Entgegen allen Kritiken ist der Bundesrat ein wichtiges Instrument. Die doppelte Beratung in beiden Kammern durch verschiedene Personen trägt zudem zu nicht übereilten, wohl überlegten und damit zu konsensfähigen Beschlüssen bei. Eine gut funktionierende Demokratie benötigt ein Zweikammersystem, wie es in vielen Staaten der Welt unter Beweis gestellt wird.

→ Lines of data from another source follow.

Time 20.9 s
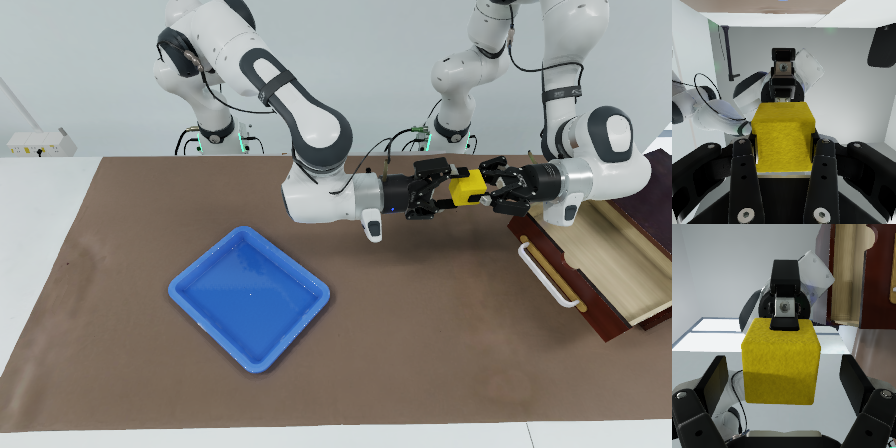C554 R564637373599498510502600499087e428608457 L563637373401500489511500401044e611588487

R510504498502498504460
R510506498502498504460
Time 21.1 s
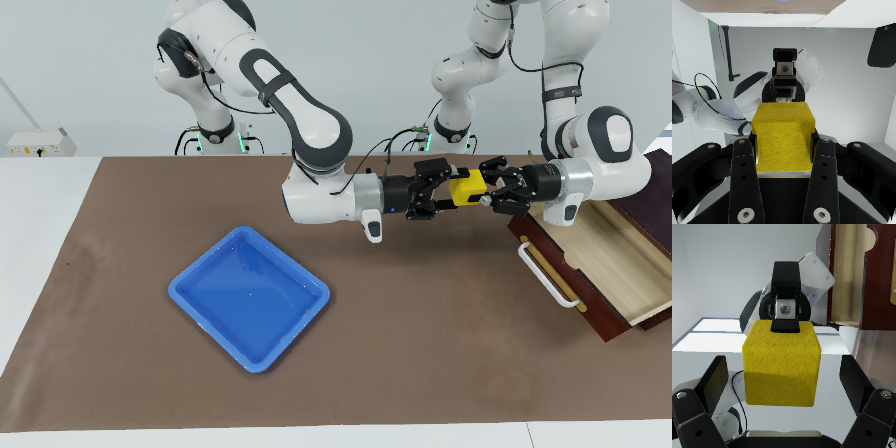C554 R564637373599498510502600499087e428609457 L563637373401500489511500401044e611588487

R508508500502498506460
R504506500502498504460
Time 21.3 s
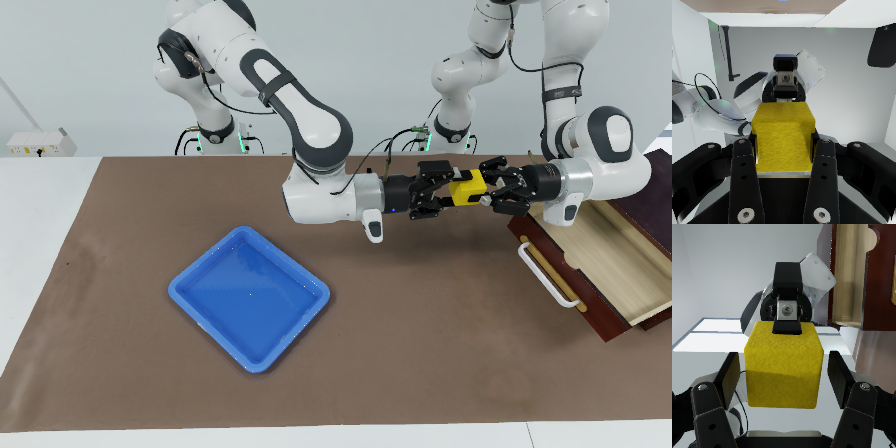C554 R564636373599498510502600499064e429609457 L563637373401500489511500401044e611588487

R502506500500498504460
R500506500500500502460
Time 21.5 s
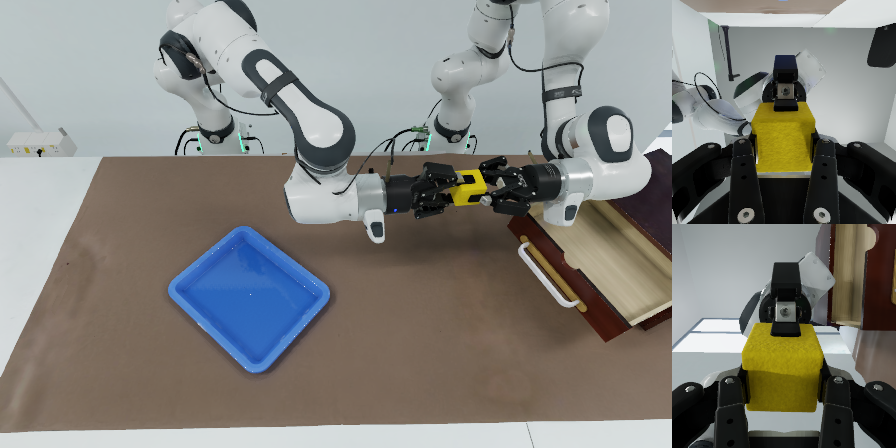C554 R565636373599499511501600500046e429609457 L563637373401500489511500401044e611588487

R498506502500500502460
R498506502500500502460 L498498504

In meiner Antrittsrede habe ich darauf hingewiesen, dass ich versuchen werde, im Rahmen meiner Präsidentschaft die Wichtigkeit hervorzuheben und die öffentliche Wahrnehmung der zweiten Kammer zu stärken. Dass der Bundesrat gleich bei meiner ersten Sitzung Geschichte schreibt, war mir in diesem Moment noch nicht bewusst. Durch das absolute Veto wurde damals zum ersten Mal in der Geschichte Österreichs ein Gesetzentwurf abgelehnt. Es war – wir alle erinnern uns – eine turbulente Sitzung.
Liebe Bundesratskolleginnen und ‑kollegen! Auch in Zukunft werden wir im Bundesrat harte und emotionale Debatten führen. Das gehört ebenso zur Demokratie wie die Suche nach dem Konsens. So notwendig die Diskussion in der Sache ist, so wichtig ist es aber, dass wir uns wechselseitig Respekt für die Ehrenhaftigkeit unseres Handelns erweisen.
Das Land Kärnten führt seinen Vorsitz im Bundesrat und in der Landeshauptleutekonferenz unter dem Motto „Gemeinsam für Österreich – Miteinander für Europa“. Gespräche müssen auf Augenhöhe geführt werden, nur dann können wir gemeinsam zum Wohle unseres Landes tätig werden.
Der Bundesrat ist die Brücke zwischen dem Bund und den Ländern. Er ist die Schnittstelle zwischen der Europäischen Union und den Bürgerinnen und Bürgern in Österreich. Der Bundesrat ist aber noch viel mehr: Neben Länderkammer und Europakammer ist er auch die Zukunftskammer. Wir im Bundesrat schaffen es, nachhaltig Themen zu setzen, die in der hektischen Alltagspolitik keinen Platz finden. So setzen Präsidentinnen und Präsidenten der zweiten Kammer Schwerpunktthemen, die überparteilich behandelt werden, bevor diese Themen überhaupt in der Regierung oder auf EU-Ebene behandelt werden.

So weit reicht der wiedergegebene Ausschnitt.